You may have been told that there is someone who is similar to you in some way, but have you imagined that there is someone similar to you in everything, including form and action?
This is exactly the case in the worlds of the “Metaverse”, which plans to create a virtual world that simulates the physical world inch by inch and arm by arm, and here comes the new technical trend that is starting to be talked about in what is known as “digital twin”.
real virtual twin
A digital twin is a ‘virtual’ digital replica of anything in the ‘physical’ world, be it a person, an organisation, a system or something else. Digital twins have the unique task of helping to improve responses or provide other responses to what is happening in real life.
So, the creation of these twins bridges the gap between the physical world and the virtual world, and the construction of these virtual digital counterparts is based on the data generated by physical entities, and then these twins allow virtual entities to move alongside their physical counterparts to exist, using them for different purposes.
These twins were initially just advanced three-dimensional computer models, but artificial intelligence, in addition to the new generation of the Internet known as the “Internet of Things”, enabled these twins to use sensors, sensors and artificial intelligence tools that enable them set to connect Physical objects in a digital network.
This means that we can now build anything digital that can learn on its own from its real-world counterpart, and then evolve itself to anticipate the appropriate future responses or decisions it needs to make.
And because it’s an exact copy, the digital twin makes the same decisions you would if you had the same data. It may sound like science fiction, but some believe that these numbers will double in the next decade, and others believe that we will have the first version of digital twins imitating humans before the end of the current decade. It may seem crazy to some, but this matter has become possible in a way that exceeds the will of some to accept or believe.
Although we think we are special and unique, AI has successfully taken its first steps by using the wealth of information available around it to provide inferences and explanations for many things such as our personalities, social behavior and buying tendencies, and ultimately by contributing to understanding and solving the most complex biological dilemmas.
We live in the age of big data, or “data lakes,” so your attitudes, tendencies, overt preferences, and behaviors are all subject to collection.
However, the amount of data that organizations collect is surprising.

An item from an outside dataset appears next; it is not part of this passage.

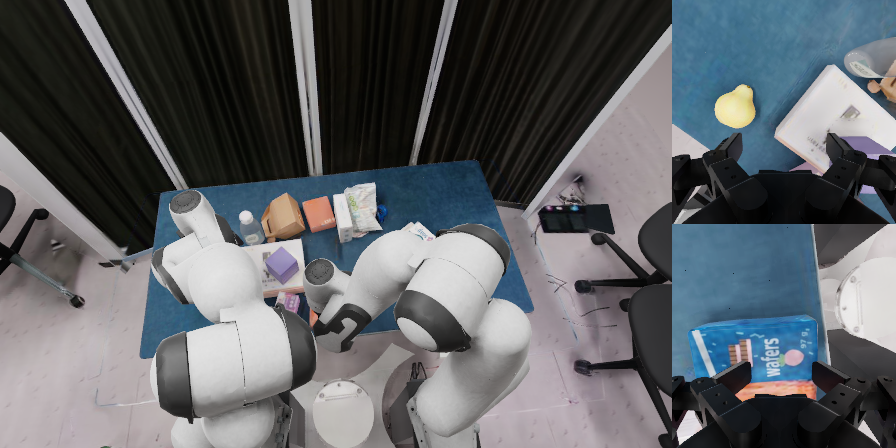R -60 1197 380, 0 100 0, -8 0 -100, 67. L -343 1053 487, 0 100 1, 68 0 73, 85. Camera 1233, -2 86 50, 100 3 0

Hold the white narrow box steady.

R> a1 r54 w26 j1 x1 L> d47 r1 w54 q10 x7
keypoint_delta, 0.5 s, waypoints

According to a report published by The Conversation, in 2019 the Walt Disney Company acquired Hulu, whose private record of data collection has been questioned by some.

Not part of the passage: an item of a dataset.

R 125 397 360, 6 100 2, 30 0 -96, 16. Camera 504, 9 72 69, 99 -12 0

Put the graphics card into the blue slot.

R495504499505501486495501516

Most of the apps on your phone are involved in collecting your data, including the coffee ordering app, so should we be concerned about that data collection?
Performance accuracy is a key factor
The performance accuracy indicator measures how well the digital version matches the performance of the physical target, thus reflecting how realistic the digital twin is to the real world.
In an exciting experience, a player in a driving video game, in which the player uses a keyboard and steering brake, demonstrates lower performance than a driving simulator, which contains all the driving tools found in the real world, such as windshields , pedals, and more.
Digital twins require a high degree of precision to be able to integrate all the data in the real world in real time, which means that if it rains in reality, it will also rain in the simulator.
Currently, human-mimicking digital twins are low-resolution, requiring a wealth of information about an individual’s preferences, biases, and behaviors, as well as other data about an individual’s immediate physical and social environment, to make correct predictions.
So it requires massive sensors to collect and process that data in real-time, making building true digital twins a remote possibility, at least in the near future.
The production of digital twins raises a number of ethical issues related to the integrity of the data, the accuracy of predictions these twins produce, the ability to monitor and update them, and the ownership and availability of these twin.
Predictions about how we will behave depend on the analysis of the data collected from us about our behavior and habits, so the statistics of this data are the primary source for those predictions made by digital twins.
However, these statistics and numbers have specific meanings that are limited to the measurement tools used in data collection and analysis, and do not have absolute meanings. These data are largely reductive, either for convenience or because of the practical limitations of the technology.
These measurements can work well in predicting one context, and fail in another, which brings us to another ethical issue known as the “McNamara Fallacy” or the “Quantitative Fallacy”, which assumes that numbers have abstract meanings that are separate from context, and therefore decisions. is made on the basis of quantitative measures while ignoring other contexts.